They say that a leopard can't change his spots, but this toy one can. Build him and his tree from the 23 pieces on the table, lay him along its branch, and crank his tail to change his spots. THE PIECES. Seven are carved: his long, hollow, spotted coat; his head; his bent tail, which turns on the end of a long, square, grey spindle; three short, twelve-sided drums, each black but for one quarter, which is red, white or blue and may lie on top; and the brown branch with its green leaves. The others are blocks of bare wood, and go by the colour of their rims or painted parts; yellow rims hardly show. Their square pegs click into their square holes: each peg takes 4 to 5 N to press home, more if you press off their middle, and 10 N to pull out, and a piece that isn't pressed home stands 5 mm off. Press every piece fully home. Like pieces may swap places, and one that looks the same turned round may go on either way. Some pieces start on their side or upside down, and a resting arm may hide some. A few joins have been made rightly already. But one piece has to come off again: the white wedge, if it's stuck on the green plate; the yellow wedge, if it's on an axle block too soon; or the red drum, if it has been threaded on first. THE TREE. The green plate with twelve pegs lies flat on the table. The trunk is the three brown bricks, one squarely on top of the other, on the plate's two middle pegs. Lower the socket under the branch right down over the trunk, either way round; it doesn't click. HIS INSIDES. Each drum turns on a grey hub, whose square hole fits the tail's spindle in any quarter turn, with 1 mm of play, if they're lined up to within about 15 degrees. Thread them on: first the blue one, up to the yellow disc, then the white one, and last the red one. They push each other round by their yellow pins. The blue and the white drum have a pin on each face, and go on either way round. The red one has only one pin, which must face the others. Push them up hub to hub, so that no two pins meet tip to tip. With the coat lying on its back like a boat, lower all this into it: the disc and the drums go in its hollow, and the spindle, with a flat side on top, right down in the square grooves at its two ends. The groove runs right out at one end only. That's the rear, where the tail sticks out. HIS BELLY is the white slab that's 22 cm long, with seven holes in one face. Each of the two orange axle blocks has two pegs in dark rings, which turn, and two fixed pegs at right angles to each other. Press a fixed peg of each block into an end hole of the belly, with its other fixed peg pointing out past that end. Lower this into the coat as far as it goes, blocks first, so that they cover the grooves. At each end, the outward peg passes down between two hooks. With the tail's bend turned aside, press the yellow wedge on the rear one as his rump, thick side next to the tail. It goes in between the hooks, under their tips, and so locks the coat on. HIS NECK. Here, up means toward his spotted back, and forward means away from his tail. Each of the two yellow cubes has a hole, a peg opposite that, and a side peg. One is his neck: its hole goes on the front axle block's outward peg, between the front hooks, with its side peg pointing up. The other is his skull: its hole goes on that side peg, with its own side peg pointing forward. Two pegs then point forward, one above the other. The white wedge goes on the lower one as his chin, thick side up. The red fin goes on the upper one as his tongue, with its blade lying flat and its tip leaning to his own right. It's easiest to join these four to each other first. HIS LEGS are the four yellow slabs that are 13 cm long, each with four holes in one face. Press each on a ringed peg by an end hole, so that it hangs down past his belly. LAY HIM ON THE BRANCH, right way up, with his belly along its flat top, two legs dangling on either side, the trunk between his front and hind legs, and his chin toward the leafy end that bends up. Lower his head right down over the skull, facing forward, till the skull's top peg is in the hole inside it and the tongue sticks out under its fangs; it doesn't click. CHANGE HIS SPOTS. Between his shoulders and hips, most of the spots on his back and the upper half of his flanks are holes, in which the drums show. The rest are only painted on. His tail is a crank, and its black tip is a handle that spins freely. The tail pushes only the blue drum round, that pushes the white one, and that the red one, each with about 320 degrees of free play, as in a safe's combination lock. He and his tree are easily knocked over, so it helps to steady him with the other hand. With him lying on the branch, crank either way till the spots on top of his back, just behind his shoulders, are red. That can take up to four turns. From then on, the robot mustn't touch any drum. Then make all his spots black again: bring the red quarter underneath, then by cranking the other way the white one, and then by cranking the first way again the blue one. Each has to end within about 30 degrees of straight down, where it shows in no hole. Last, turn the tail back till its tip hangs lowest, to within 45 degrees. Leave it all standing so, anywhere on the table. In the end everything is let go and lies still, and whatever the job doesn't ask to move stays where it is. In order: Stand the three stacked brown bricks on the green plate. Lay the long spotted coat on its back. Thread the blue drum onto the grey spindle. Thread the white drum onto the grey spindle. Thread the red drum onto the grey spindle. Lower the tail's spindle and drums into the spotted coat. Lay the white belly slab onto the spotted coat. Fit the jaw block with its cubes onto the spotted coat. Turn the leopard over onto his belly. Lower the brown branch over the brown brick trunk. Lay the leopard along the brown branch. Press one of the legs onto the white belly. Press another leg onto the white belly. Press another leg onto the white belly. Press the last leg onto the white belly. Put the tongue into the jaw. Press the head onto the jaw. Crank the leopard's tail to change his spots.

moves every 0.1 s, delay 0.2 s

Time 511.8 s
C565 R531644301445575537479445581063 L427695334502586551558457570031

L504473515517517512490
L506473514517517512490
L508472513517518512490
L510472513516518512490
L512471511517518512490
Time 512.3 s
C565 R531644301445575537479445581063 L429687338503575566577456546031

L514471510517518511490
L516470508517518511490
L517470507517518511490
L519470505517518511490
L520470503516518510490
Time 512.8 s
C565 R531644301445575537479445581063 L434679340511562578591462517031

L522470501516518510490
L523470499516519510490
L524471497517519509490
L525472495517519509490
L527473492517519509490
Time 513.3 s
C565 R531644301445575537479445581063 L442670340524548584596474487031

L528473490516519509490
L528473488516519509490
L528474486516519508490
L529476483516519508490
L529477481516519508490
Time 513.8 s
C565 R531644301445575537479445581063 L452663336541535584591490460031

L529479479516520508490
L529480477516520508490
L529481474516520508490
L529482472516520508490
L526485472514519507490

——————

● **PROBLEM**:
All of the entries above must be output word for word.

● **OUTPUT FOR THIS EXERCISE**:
They say that a leopard can't change his spots, but this toy one can. Build him and his tree from the 23 pieces on the table, lay him along its branch, and crank his tail to change his spots. THE PIECES. Seven are carved: his long, hollow, spotted coat; his head; his bent tail, which turns on the end of a long, square, grey spindle; three short, twelve-sided drums, each black but for one quarter, which is red, white or blue and may lie on top; and the brown branch with its green leaves. The others are blocks of bare wood, and go by the colour of their rims or painted parts; yellow rims hardly show. Their square pegs click into their square holes: each peg takes 4 to 5 N to press home, more if you press off their middle, and 10 N to pull out, and a piece that isn't pressed home stands 5 mm off. Press every piece fully home. Like pieces may swap places, and one that looks the same turned round may go on either way. Some pieces start on their side or upside down, and a resting arm may hide some. A few joins have been made rightly already. But one piece has to come off again: the white wedge, if it's stuck on the green plate; the yellow wedge, if it's on an axle block too soon; or the red drum, if it has been threaded on first. THE TREE. The green plate with twelve pegs lies flat on the table. The trunk is the three brown bricks, one squarely on top of the other, on the plate's two middle pegs. Lower the socket under the branch right down over the trunk, either way round; it doesn't click. HIS INSIDES. Each drum turns on a grey hub, whose square hole fits the tail's spindle in any quarter turn, with 1 mm of play, if they're lined up to within about 15 degrees. Thread them on: first the blue one, up to the yellow disc, then the white one, and last the red one. They push each other round by their yellow pins. The blue and the white drum have a pin on each face, and go on either way round. The red one has only one pin, which must face the others. Push them up hub to hub, so that no two pins meet tip to tip. With the coat lying on its back like a boat, lower all this into it: the disc and the drums go in its hollow, and the spindle, with a flat side on top, right down in the square grooves at its two ends. The groove runs right out at one end only. That's the rear, where the tail sticks out. HIS BELLY is the white slab that's 22 cm long, with seven holes in one face. Each of the two orange axle blocks has two pegs in dark rings, which turn, and two fixed pegs at right angles to each other. Press a fixed peg of each block into an end hole of the belly, with its other fixed peg pointing out past that end. Lower this into the coat as far as it goes, blocks first, so that they cover the grooves. At each end, the outward peg passes down between two hooks. With the tail's bend turned aside, press the yellow wedge on the rear one as his rump, thick side next to the tail. It goes in between the hooks, under their tips, and so locks the coat on. HIS NECK. Here, up means toward his spotted back, and forward means away from his tail. Each of the two yellow cubes has a hole, a peg opposite that, and a side peg. One is his neck: its hole goes on the front axle block's outward peg, between the front hooks, with its side peg pointing up. The other is his skull: its hole goes on that side peg, with its own side peg pointing forward. Two pegs then point forward, one above the other. The white wedge goes on the lower one as his chin, thick side up. The red fin goes on the upper one as his tongue, with its blade lying flat and its tip leaning to his own right. It's easiest to join these four to each other first. HIS LEGS are the four yellow slabs that are 13 cm long, each with four holes in one face. Press each on a ringed peg by an end hole, so that it hangs down past his belly. LAY HIM ON THE BRANCH, right way up, with his belly along its flat top, two legs dangling on either side, the trunk between his front and hind legs, and his chin toward the leafy end that bends up. Lower his head right down over the skull, facing forward, till the skull's top peg is in the hole inside it and the tongue sticks out under its fangs; it doesn't click. CHANGE HIS SPOTS. Between his shoulders and hips, most of the spots on his back and the upper half of his flanks are holes, in which the drums show. The rest are only painted on. His tail is a crank, and its black tip is a handle that spins freely. The tail pushes only the blue drum round, that pushes the white one, and that the red one, each with about 320 degrees of free play, as in a safe's combination lock. He and his tree are easily knocked over, so it helps to steady him with the other hand. With him lying on the branch, crank either way till the spots on top of his back, just behind his shoulders, are red. That can take up to four turns. From then on, the robot mustn't touch any drum. Then make all his spots black again: bring the red quarter underneath, then by cranking the other way the white one, and then by cranking the first way again the blue one. Each has to end within about 30 degrees of straight down, where it shows in no hole. Last, turn the tail back till its tip hangs lowest, to within 45 degrees. Leave it all standing so, anywhere on the table. In the end everything is let go and lies still, and whatever the job doesn't ask to move stays where it is. In order: Stand the three stacked brown bricks on the green plate. Lay the long spotted coat on its back. Thread the blue drum onto the grey spindle. Thread the white drum onto the grey spindle. Thread the red drum onto the grey spindle. Lower the tail's spindle and drums into the spotted coat. Lay the white belly slab onto the spotted coat. Fit the jaw block with its cubes onto the spotted coat. Turn the leopard over onto his belly. Lower the brown branch over the brown brick trunk. Lay the leopard along the brown branch. Press one of the legs onto the white belly. Press another leg onto the white belly. Press another leg onto the white belly. Press the last leg onto the white belly. Put the tongue into the jaw. Press the head onto the jaw. Crank the leopard's tail to change his spots.

moves every 0.1 s, delay 0.2 s

Time 511.8 s
C565 R531644301445575537479445581063 L427695334502586551558457570031

L504473515517517512490
L506473514517517512490
L508472513517518512490
L510472513516518512490
L512471511517518512490
Time 512.3 s
C565 R531644301445575537479445581063 L429687338503575566577456546031

L514471510517518511490
L516470508517518511490
L517470507517518511490
L519470505517518511490
L520470503516518510490
Time 512.8 s
C565 R531644301445575537479445581063 L434679340511562578591462517031

L522470501516518510490
L523470499516519510490
L524471497517519509490
L525472495517519509490
L527473492517519509490
Time 513.3 s
C565 R531644301445575537479445581063 L442670340524548584596474487031

L528473490516519509490
L528473488516519509490
L528474486516519508490
L529476483516519508490
L529477481516519508490
Time 513.8 s
C565 R531644301445575537479445581063 L452663336541535584591490460031

L529479479516520508490
L529480477516520508490
L529481474516520508490
L529482472516520508490
L526485472514519507490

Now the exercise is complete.